Burg-Premiere

Heuchler „Tartuffe“ im Kabinett zerstörter Seelen

Kritik
27.01.2025 10:20

Endlich ein gelungener Molière am Wiener Burgtheater. Ein tolles Ensemble wächst unter Barbara Freys Meisterhand über sich hinaus.

Wundersam sind die Wege der Spielplandramaturgie: Statt Kleist, Schiller und Nestroy zeigt die Burg den dritten Molière in 14 Monaten. Dabei hätte man Martin Kusejs beleidigten „Menschenfeind“ und Stefan Bachmanns aus Köln importierten „Eingebildeten Kranken“ mit Freuden durch ein Werk obgenannter Herren ersetzt gesehen. Den gegenständlichen „Tartuffe“ allerdings ließe man sich ungern entgehen.

Die Regisseurin Barbara Frey versteht sich auf die Tonalität großer Literatur und die finsteren Subtexte unter dem scheinbar Heiteren. So wird dieser „Tartuffe“ zum dunklen, bis ins Absurde getriebenen Kammerspiel mit diskreter Klavierbegleitung. Vor Regenschleiern nimmt eine Abnormitätenprozession verbogener Seelen den Weg des Verhängnisses. Wer verbogen hat, wird gleich klar. Die bigotte Übergroßmutter hat die Familienhölle möbliert (Bild: Martin Zehetgruber), und es geschieht das Erwartbare: Der Spießer Orgon verfällt einem Hochstapler, der ihm Achtung, Lauterkeit und menschliche Wärme heuchelt. Was zwischen Bibiana Beglau und ihrem Opfer Michael Maertens an verdeckter Homoerotik glost, ist allerhand und rechtfertigt ohne dümmliche Diversitätsdiktate den weiblichen Einsatz für die Titelrolle.

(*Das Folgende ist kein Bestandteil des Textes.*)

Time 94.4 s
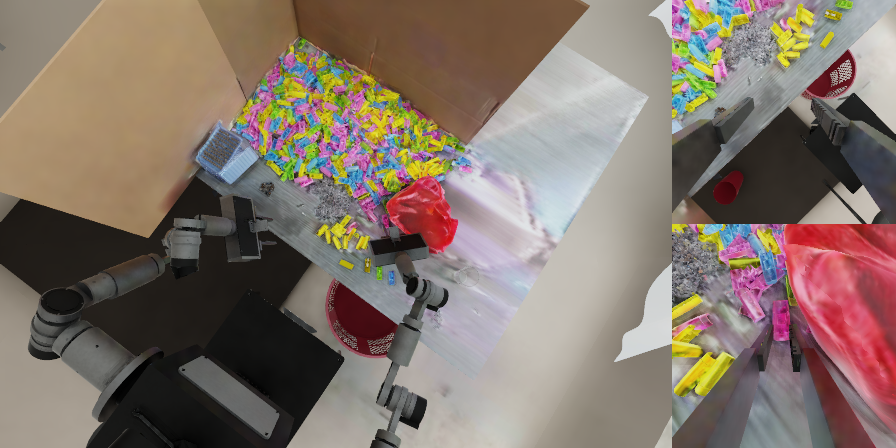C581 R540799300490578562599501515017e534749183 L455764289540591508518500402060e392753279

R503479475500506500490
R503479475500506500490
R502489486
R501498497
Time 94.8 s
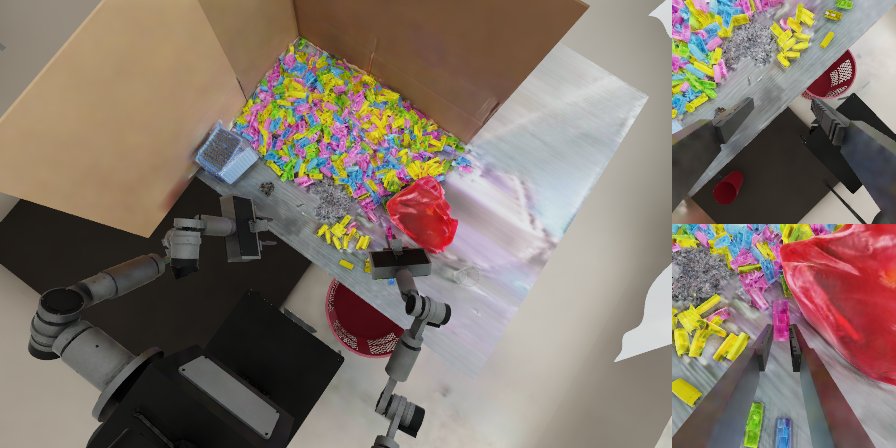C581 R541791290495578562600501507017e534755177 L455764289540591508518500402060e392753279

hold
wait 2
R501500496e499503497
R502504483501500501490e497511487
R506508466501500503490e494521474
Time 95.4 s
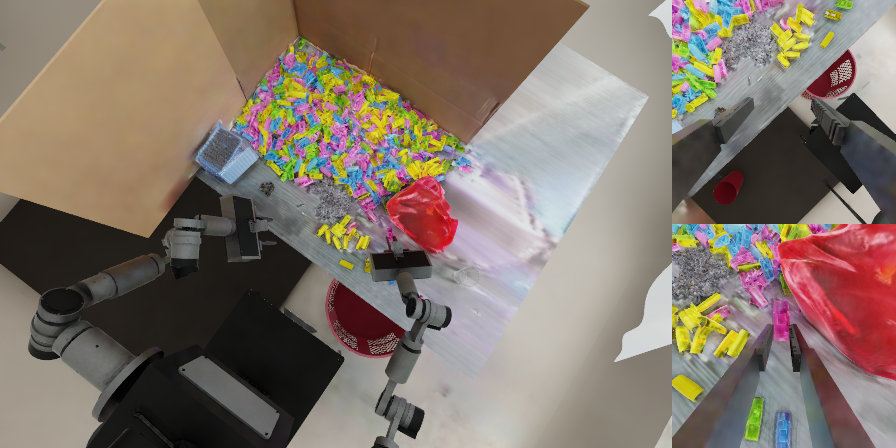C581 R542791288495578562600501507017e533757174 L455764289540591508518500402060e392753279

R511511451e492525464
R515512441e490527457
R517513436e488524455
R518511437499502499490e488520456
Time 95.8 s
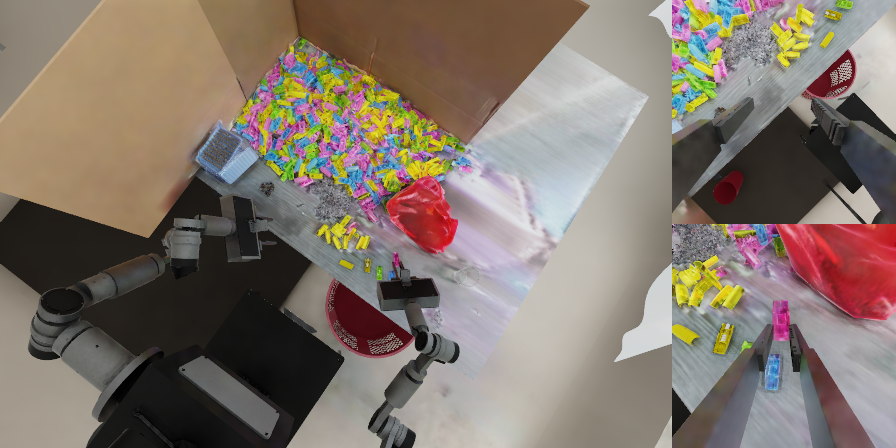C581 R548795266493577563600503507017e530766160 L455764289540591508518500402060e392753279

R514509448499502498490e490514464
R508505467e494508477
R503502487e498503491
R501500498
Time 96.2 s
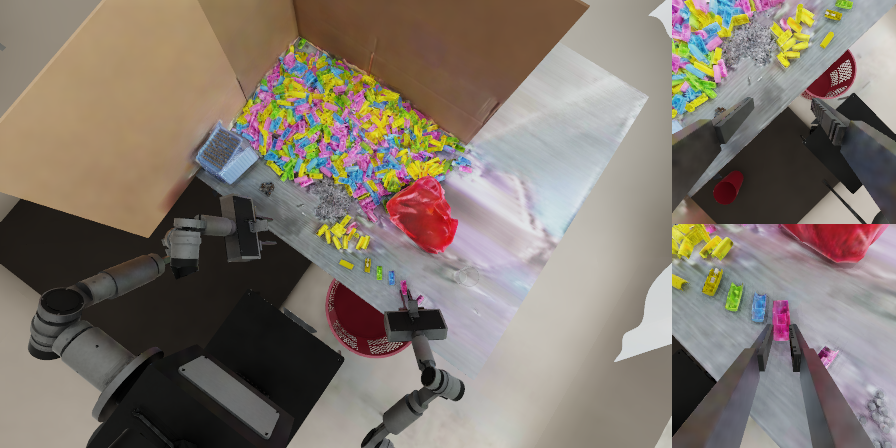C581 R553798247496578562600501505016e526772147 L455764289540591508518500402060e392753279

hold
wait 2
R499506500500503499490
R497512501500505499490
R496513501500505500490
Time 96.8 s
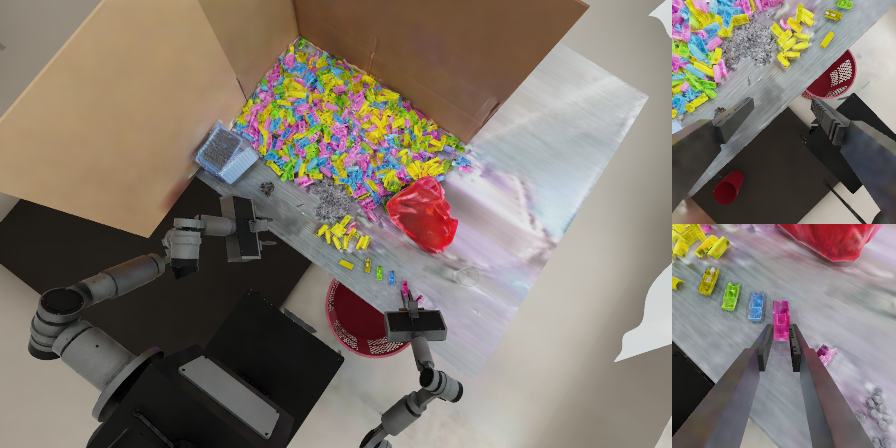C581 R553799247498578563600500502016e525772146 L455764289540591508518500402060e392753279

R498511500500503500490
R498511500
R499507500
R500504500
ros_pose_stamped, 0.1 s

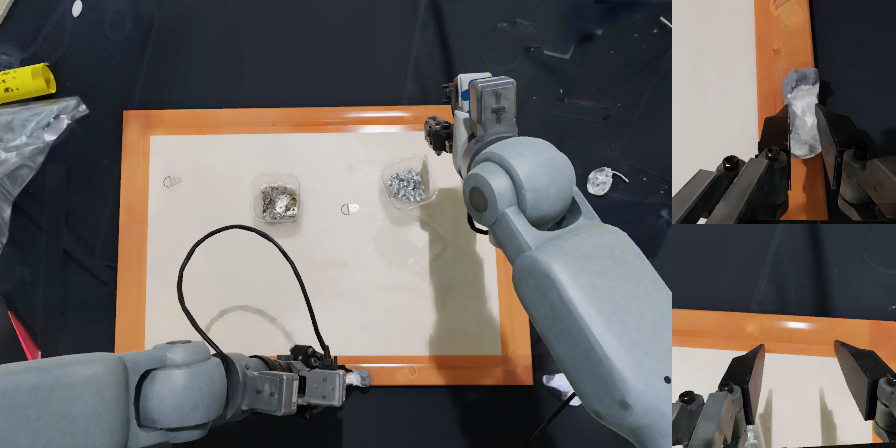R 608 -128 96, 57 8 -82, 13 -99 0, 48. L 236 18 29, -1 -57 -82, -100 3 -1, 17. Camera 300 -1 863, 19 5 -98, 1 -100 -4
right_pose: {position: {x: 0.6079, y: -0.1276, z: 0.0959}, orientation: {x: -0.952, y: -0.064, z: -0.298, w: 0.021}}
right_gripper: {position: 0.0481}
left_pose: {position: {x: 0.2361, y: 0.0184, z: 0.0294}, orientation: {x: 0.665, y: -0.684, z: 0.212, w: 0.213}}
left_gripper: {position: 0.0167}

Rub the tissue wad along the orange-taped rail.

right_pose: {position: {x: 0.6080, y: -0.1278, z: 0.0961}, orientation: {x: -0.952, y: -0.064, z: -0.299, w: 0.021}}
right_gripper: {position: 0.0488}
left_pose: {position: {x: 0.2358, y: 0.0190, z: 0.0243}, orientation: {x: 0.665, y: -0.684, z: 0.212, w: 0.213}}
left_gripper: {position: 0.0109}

Mit hoher Musikalität in Simon Werles feine Alexandriner-Übersetzung eingewiesen, begeistert ein Ensemble der Virtuosen, die umwerfend an die Grenzen der Selbstentstellung gehen und doch alle ein Schicksal zu erzählen haben. Maria Happel, Sarah Viktoria Frick auf Himalaya-Höhe der Verwandlungskunst und Barbara Petritsch ragen unter lauter Augenhohen noch ein Stück hervor.